Anyhow, the shameless Swiss popinjay turned up in Moscow last June for the Russia World Cup, despite having finally been dumped as FIFA president in 2015 after more than 15 years of brazen trough-tupping. He subsequently said that he felt "abandoned" by FIFA, which may be why he materialised in Moscow, just to annoy the new blazers in charge. Or maybe he was just desperate for one more drink of the old Kool-Aid that came with being the ultimate patriarch of the football family.

And it was here that he publicly floated the idea of England hosting the 2030 show - but crucially not just England alone. It would appear that Blatter at the time had been privy to some speculation from inside the cloisters of FIFA headquarters in Zurich. "I think that England, or the islands, they deserve to organise the World Cup," he said on television. "They had it in 1966 so it's a long time ago. I spoke with one of your colleagues and he said if Wales and Scotland joined together and I said, why not Ireland? All of Ireland together. They will be a candidate I'm sure. And I think with 48 teams, you need more than one country, definitely."

Three weeks ago UEFA's president, the Slovenian Aleksander Ceferin, added serious ballast to the notion. "I think it would be a very wise idea," he stated in Monaco. "The infrastructure in the UK is very good and in a way if more countries bid there is more chance to win. I think after all these years it's time for that part of Europe to get the World Cup."

He attached one significant condition, which if anything would consolidate the Anglo-Irish venture. "The only thing I will insist is that we have only one European bid. I don't want Europe to be divided because of a World Cup bid, and if there was more than one it would be divided as the voting is public. I don't want people to choose between one and another European bidder."
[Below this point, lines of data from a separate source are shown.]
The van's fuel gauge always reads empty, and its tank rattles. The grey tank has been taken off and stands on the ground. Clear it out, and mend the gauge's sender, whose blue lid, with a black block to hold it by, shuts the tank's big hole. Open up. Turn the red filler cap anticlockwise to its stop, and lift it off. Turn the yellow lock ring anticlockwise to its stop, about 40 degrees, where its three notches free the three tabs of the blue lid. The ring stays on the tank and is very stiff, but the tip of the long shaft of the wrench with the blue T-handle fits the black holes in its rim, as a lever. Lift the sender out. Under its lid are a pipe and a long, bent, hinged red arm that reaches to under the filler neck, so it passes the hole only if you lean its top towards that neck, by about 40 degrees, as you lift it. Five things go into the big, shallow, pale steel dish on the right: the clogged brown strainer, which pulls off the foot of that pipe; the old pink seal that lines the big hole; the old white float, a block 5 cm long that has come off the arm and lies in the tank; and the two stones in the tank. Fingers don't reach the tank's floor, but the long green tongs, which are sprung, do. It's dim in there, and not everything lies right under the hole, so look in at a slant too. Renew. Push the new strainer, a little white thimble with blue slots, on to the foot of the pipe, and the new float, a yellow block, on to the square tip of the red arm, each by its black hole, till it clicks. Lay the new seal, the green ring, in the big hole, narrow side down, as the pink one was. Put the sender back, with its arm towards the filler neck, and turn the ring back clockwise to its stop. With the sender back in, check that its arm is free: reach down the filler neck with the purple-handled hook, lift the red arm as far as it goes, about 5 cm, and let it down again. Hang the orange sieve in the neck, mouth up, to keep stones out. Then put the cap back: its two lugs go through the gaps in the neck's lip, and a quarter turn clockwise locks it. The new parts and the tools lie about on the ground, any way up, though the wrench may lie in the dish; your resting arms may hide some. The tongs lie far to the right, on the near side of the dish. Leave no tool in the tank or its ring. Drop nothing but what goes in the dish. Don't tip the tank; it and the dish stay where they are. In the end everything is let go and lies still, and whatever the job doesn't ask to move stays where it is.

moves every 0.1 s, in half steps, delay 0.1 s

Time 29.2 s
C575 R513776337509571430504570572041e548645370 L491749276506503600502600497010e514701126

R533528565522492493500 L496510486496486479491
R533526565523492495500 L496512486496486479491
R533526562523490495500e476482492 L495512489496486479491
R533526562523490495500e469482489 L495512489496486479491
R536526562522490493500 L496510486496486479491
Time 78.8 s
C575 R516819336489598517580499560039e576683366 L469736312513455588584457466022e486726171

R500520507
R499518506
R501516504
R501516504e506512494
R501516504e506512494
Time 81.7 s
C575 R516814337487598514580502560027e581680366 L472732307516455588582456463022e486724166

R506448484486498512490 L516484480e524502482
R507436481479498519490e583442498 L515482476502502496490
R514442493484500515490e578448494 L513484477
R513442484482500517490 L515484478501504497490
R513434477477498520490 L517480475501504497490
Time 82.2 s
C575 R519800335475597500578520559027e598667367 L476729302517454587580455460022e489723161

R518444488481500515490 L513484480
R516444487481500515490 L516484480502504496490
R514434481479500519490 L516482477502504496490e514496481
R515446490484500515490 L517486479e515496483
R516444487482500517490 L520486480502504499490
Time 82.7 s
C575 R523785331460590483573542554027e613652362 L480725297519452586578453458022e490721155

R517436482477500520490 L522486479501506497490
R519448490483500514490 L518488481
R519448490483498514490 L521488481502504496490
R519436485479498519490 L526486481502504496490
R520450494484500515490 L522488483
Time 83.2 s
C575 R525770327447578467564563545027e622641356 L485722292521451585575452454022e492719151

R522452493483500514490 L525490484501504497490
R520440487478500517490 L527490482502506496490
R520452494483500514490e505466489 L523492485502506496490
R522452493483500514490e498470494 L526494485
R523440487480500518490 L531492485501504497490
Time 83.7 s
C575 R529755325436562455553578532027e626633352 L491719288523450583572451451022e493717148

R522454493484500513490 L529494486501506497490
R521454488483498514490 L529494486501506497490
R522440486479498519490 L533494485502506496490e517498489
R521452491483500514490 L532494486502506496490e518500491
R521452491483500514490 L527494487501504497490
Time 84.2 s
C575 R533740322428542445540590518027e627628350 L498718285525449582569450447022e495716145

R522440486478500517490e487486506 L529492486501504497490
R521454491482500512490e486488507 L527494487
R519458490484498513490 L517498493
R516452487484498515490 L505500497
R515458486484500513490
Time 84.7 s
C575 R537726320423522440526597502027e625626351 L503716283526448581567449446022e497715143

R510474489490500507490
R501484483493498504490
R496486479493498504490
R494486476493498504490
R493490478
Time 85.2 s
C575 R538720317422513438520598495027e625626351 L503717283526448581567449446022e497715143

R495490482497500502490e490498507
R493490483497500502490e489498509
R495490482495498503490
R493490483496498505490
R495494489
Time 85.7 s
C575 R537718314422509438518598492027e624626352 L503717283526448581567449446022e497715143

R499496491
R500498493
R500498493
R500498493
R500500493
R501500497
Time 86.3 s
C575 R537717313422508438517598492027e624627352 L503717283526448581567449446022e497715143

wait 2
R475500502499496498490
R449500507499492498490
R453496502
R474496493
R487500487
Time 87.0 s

The FA in England, seemingly undeterred by those previous traumas, had by then begun a "feasibility study" of the project. Last Wednesday the FAI revealed in a brief statement that it would join the English, Welsh, Scottish and Northern Irish FAs in this preparatory study.

In South America, a joint bid combining Uruguay, Argentina and Paraguay is also taking shape. Part of its appeal will be sentimental, and none the worse for it. Uruguay hosted the first World Cup in 1930 and the prospect of a return there for the 100th anniversary would add a layer of much-needed romance to what has become a blatantly corporate extravaganza. Other bids from across the world will presumably emerge in the near future.

Minimum stadium capacity for group games at a World Cup is 40,000. Windsor Park in Belfast has maximum of 18,000 which means that Northern Ireland will probably be a non-runner. Croke Park, the Aviva Stadium and Páirc Uí Chaoimh would presumably tick every box. The Euro 2020 finals will be scattered around cities across the continent, including Dublin where the Aviva Stadium will hold four games.

The decision for 2030 will be made at FIFA Congress in Doha in 2022, presuming that Qatar has survived until then as the World Cup venue, and presuming that everyone else has survived by that stage too.